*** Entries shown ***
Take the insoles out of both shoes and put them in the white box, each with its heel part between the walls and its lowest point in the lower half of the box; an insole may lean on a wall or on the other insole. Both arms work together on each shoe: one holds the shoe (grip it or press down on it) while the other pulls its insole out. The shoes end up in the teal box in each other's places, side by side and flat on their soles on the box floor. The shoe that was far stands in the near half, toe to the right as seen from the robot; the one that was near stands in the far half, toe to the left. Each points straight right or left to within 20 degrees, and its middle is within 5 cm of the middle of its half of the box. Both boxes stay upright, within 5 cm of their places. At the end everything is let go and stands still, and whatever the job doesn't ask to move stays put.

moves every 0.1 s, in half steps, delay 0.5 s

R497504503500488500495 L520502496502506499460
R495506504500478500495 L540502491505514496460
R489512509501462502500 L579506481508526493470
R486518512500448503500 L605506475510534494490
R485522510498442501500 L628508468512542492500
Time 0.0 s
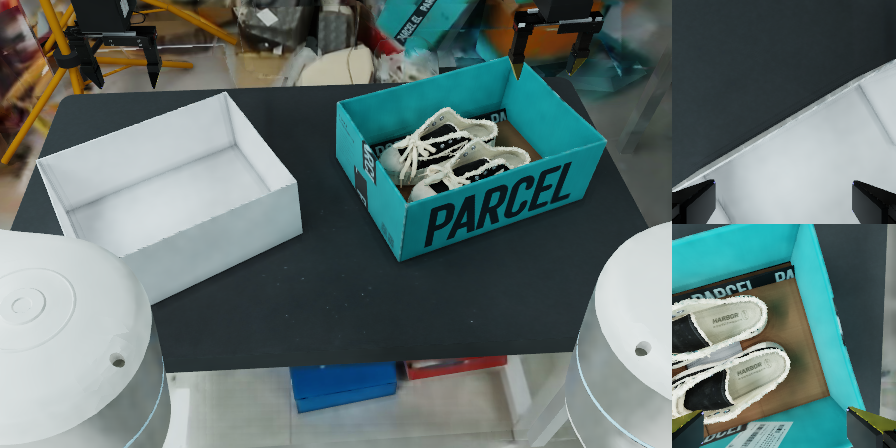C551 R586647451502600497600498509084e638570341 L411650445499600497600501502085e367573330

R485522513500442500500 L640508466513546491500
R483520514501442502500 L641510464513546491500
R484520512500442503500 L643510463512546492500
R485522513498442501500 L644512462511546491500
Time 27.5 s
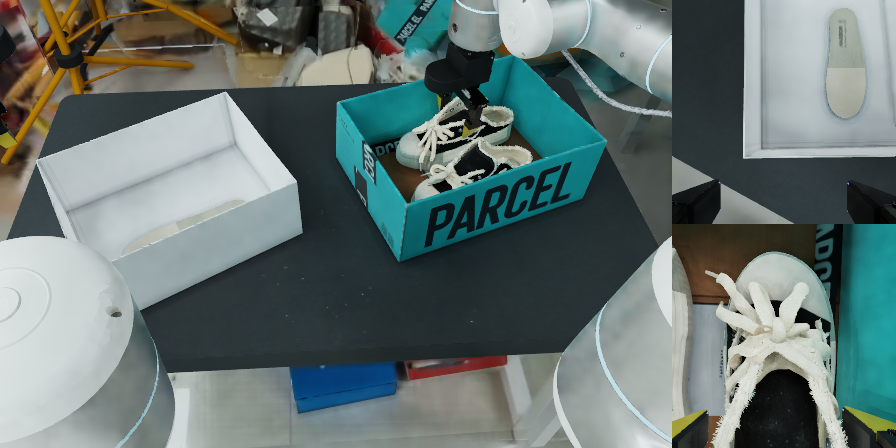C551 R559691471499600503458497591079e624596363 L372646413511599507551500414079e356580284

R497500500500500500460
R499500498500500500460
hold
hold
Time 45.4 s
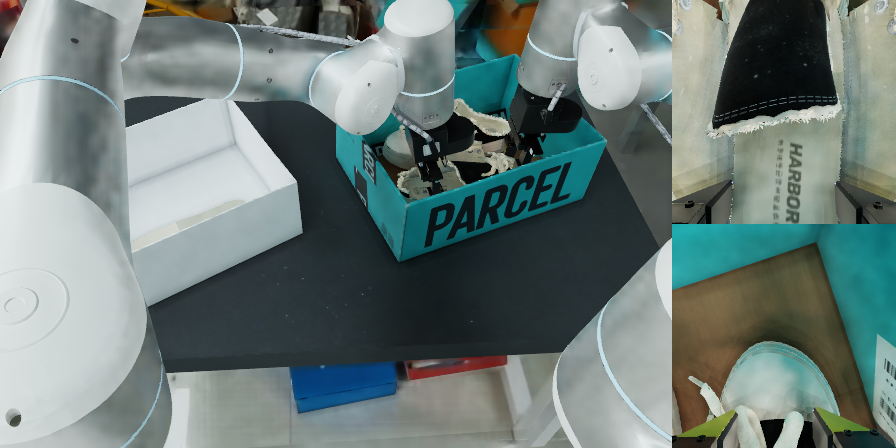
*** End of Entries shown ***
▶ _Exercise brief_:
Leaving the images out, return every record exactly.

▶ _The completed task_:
Take the insoles out of both shoes and put them in the white box, each with its heel part between the walls and its lowest point in the lower half of the box; an insole may lean on a wall or on the other insole. Both arms work together on each shoe: one holds the shoe (grip it or press down on it) while the other pulls its insole out. The shoes end up in the teal box in each other's places, side by side and flat on their soles on the box floor. The shoe that was far stands in the near half, toe to the right as seen from the robot; the one that was near stands in the far half, toe to the left. Each points straight right or left to within 20 degrees, and its middle is within 5 cm of the middle of its half of the box. Both boxes stay upright, within 5 cm of their places. At the end everything is let go and stands still, and whatever the job doesn't ask to move stays put.

moves every 0.1 s, in half steps, delay 0.5 s

R497504503500488500495 L520502496502506499460
R495506504500478500495 L540502491505514496460
R489512509501462502500 L579506481508526493470
R486518512500448503500 L605506475510534494490
R485522510498442501500 L628508468512542492500
Time 0.0 s
C551 R586647451502600497600498509084e638570341 L411650445499600497600501502085e367573330

R485522513500442500500 L640508466513546491500
R483520514501442502500 L641510464513546491500
R484520512500442503500 L643510463512546492500
R485522513498442501500 L644512462511546491500
Time 27.5 s
C551 R559691471499600503458497591079e624596363 L372646413511599507551500414079e356580284

R497500500500500500460
R499500498500500500460
hold
hold
Time 45.4 s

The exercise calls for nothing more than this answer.